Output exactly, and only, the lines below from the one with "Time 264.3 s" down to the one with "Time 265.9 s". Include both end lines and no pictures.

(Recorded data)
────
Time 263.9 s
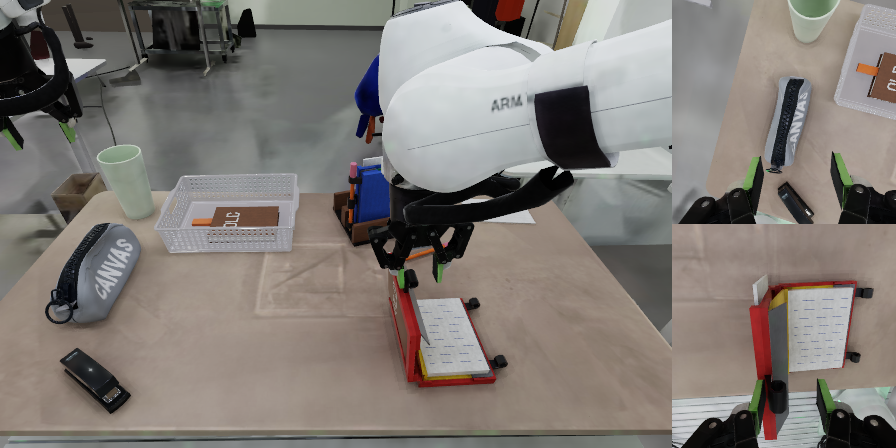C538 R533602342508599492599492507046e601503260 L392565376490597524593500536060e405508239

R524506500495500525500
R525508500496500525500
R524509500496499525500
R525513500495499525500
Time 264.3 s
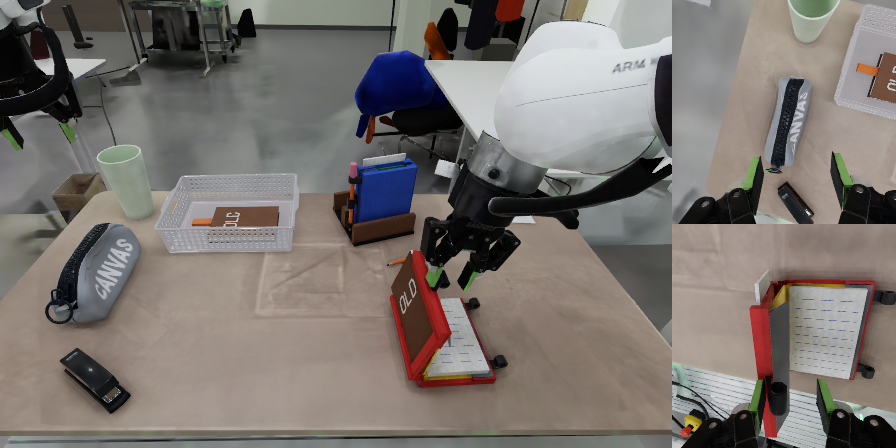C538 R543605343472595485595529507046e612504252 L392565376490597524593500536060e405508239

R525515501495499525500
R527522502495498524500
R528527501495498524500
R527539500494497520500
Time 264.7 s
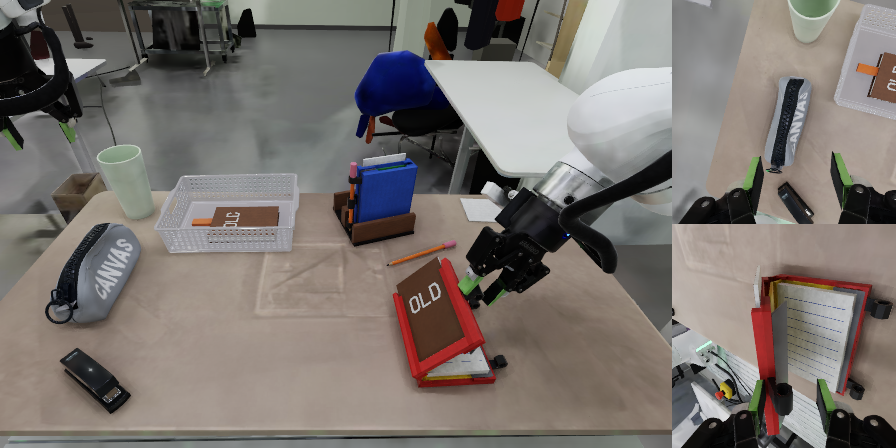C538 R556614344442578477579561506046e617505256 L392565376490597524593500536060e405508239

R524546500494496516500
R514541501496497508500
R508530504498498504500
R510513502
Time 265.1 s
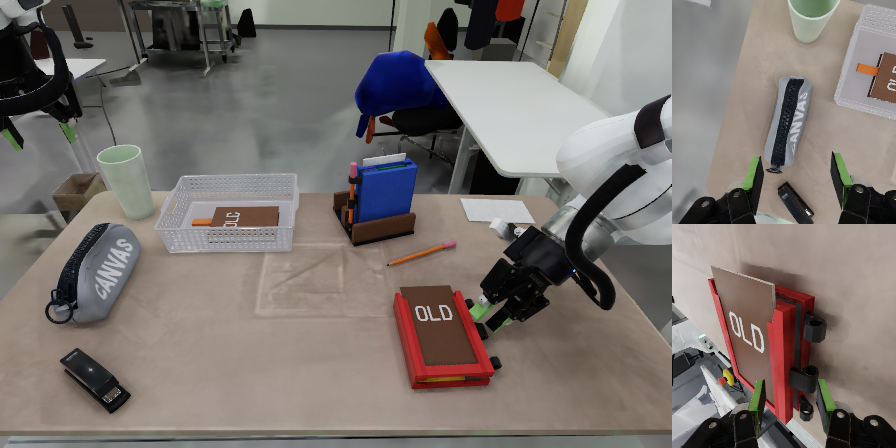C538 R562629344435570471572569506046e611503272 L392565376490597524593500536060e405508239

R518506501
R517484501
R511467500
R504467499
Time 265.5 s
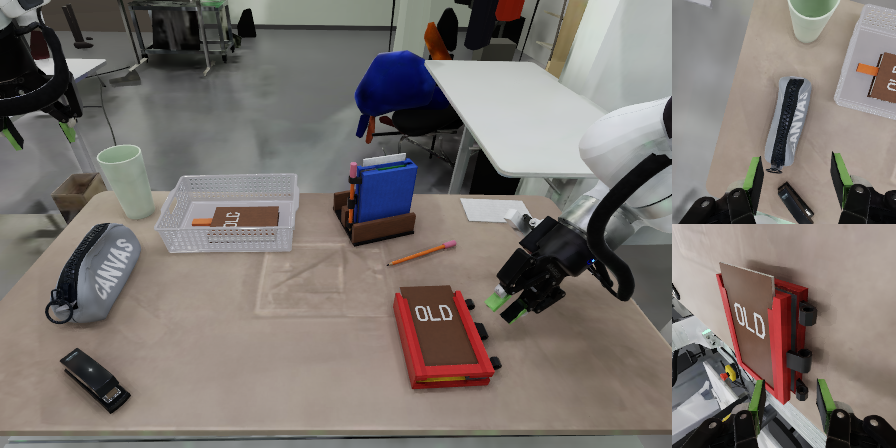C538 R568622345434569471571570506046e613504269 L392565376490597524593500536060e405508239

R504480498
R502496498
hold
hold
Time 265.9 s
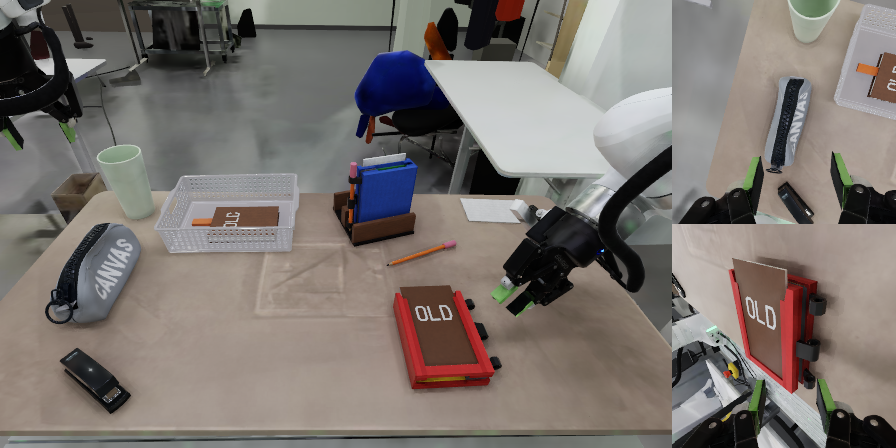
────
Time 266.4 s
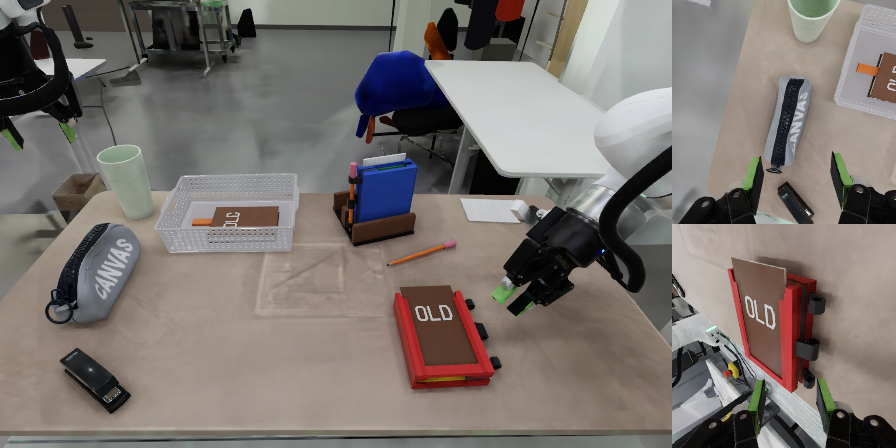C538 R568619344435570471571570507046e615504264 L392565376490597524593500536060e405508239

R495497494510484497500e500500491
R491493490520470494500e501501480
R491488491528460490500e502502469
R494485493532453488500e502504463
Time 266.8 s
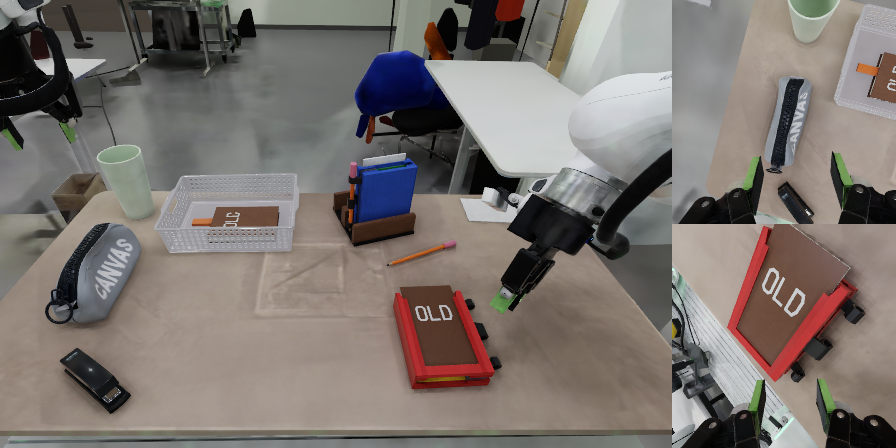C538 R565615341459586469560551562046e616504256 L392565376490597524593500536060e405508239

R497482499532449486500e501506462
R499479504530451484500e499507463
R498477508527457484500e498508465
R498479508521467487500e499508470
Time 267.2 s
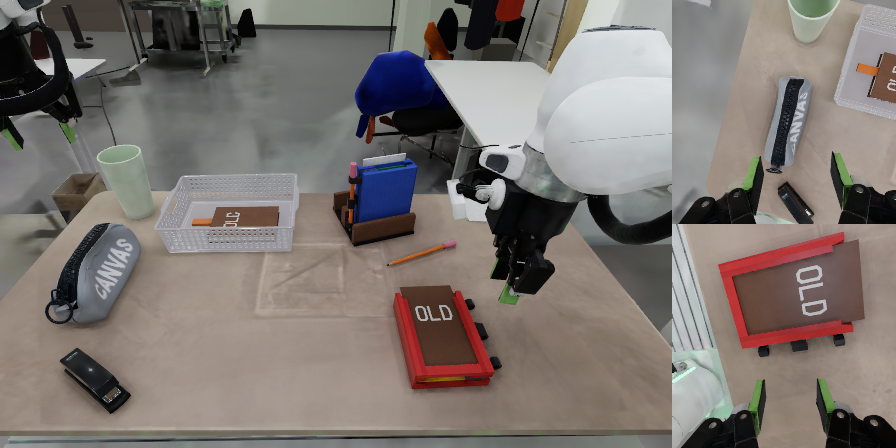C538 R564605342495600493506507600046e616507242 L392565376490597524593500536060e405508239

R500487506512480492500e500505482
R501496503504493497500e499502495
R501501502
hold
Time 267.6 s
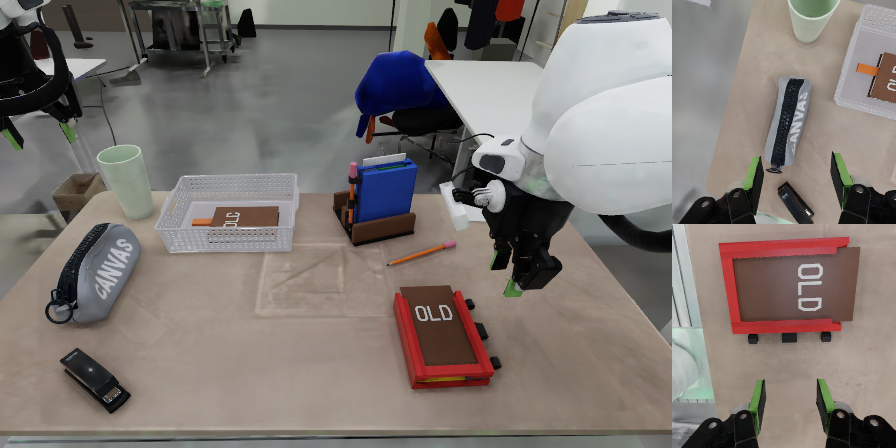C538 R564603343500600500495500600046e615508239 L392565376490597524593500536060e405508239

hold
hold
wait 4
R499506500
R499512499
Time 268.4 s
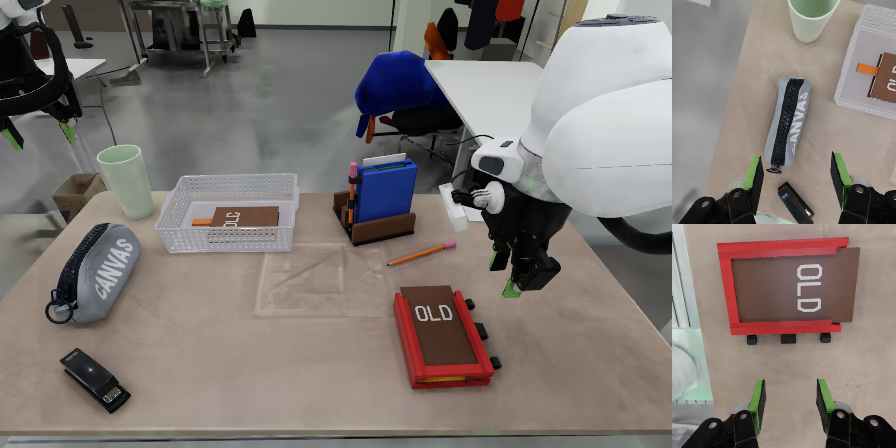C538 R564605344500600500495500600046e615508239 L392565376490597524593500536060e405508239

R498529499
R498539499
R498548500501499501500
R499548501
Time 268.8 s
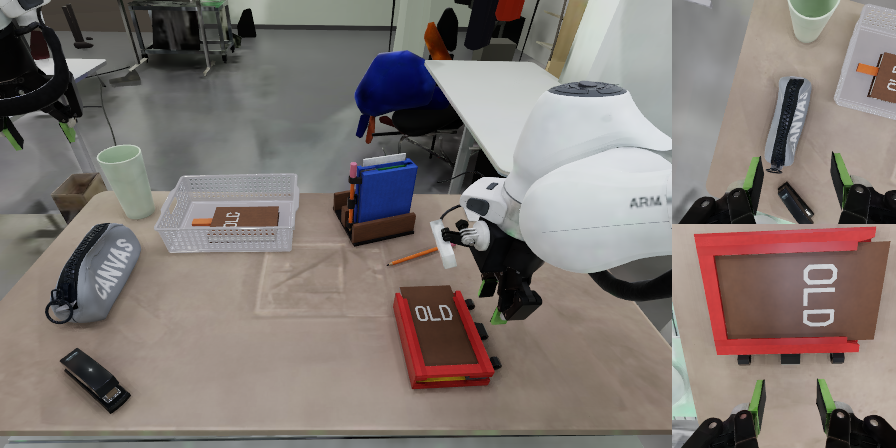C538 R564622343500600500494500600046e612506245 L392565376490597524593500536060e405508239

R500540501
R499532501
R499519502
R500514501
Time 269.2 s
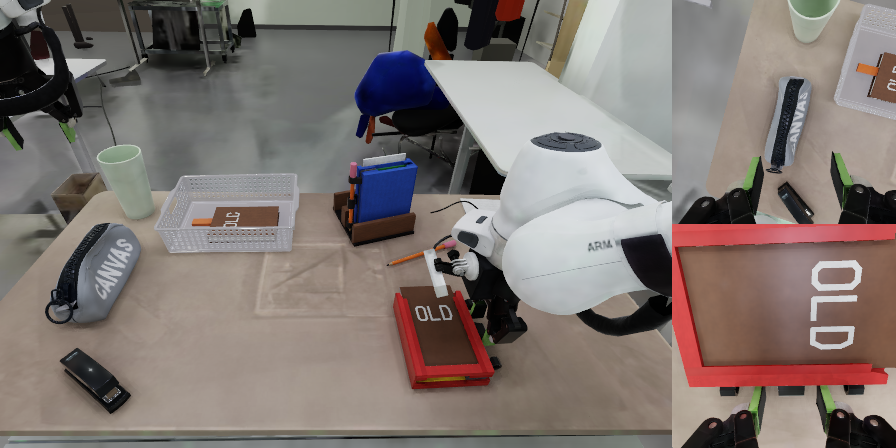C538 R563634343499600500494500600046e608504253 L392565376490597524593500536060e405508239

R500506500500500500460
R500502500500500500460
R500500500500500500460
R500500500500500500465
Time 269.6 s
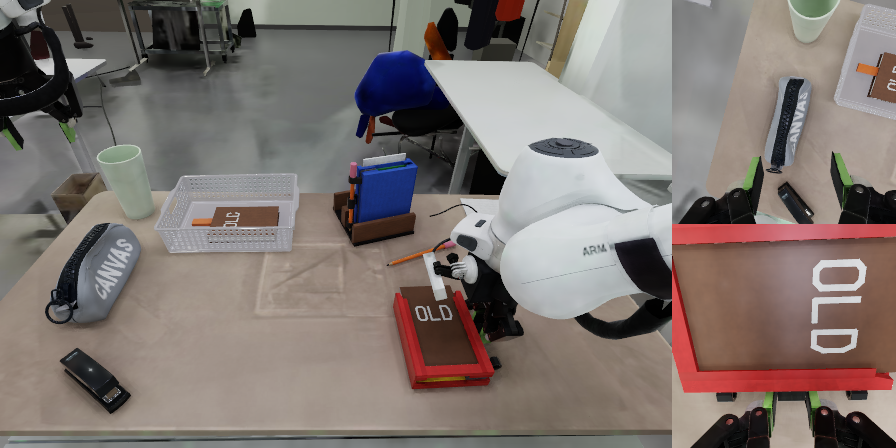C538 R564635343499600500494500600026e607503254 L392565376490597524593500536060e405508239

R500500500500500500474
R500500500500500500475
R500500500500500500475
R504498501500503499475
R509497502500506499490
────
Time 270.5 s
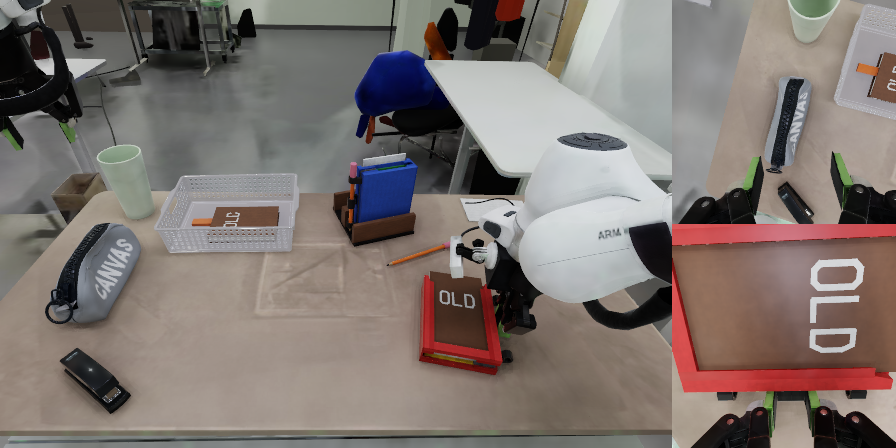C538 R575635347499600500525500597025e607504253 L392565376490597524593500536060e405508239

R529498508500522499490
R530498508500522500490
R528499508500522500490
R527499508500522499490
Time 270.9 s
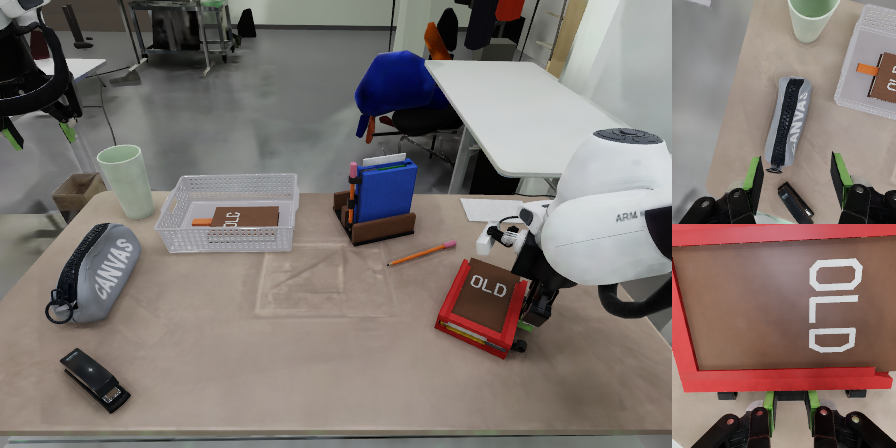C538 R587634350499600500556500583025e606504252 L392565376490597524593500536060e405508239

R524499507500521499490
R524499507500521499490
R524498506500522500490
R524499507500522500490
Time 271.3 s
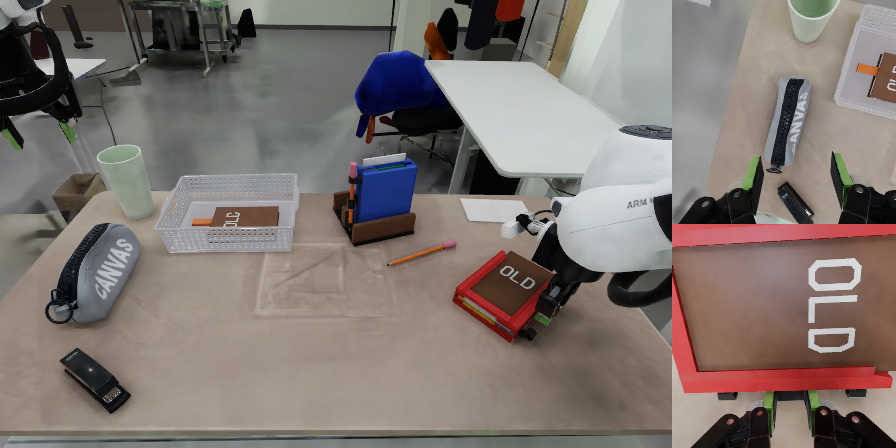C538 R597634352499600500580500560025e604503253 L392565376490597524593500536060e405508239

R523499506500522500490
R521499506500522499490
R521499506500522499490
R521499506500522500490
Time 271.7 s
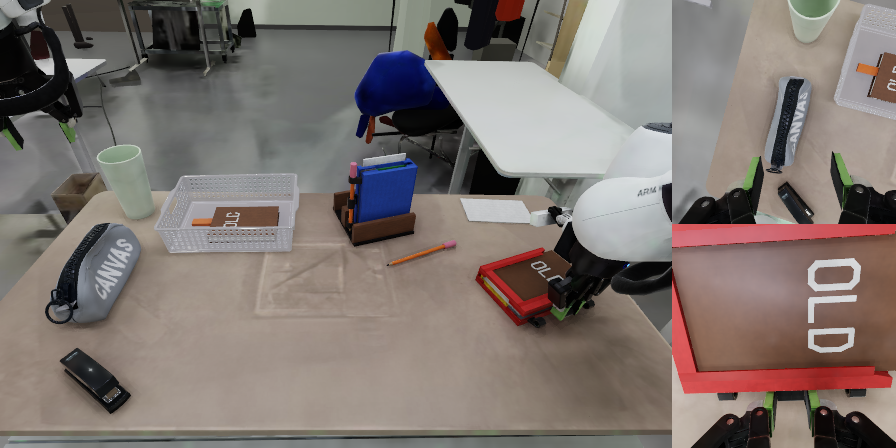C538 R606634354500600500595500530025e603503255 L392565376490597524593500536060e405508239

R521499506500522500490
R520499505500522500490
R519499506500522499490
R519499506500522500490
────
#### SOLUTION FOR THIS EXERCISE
Time 264.3 s
C538 R543605343472595485595529507046e612504252 L392565376490597524593500536060e405508239

R525515501495499525500
R527522502495498524500
R528527501495498524500
R527539500494497520500
Time 264.7 s
C538 R556614344442578477579561506046e617505256 L392565376490597524593500536060e405508239

R524546500494496516500
R514541501496497508500
R508530504498498504500
R510513502
Time 265.1 s
C538 R562629344435570471572569506046e611503272 L392565376490597524593500536060e405508239

R518506501
R517484501
R511467500
R504467499
Time 265.5 s
C538 R568622345434569471571570506046e613504269 L392565376490597524593500536060e405508239

R504480498
R502496498
hold
hold
Time 265.9 s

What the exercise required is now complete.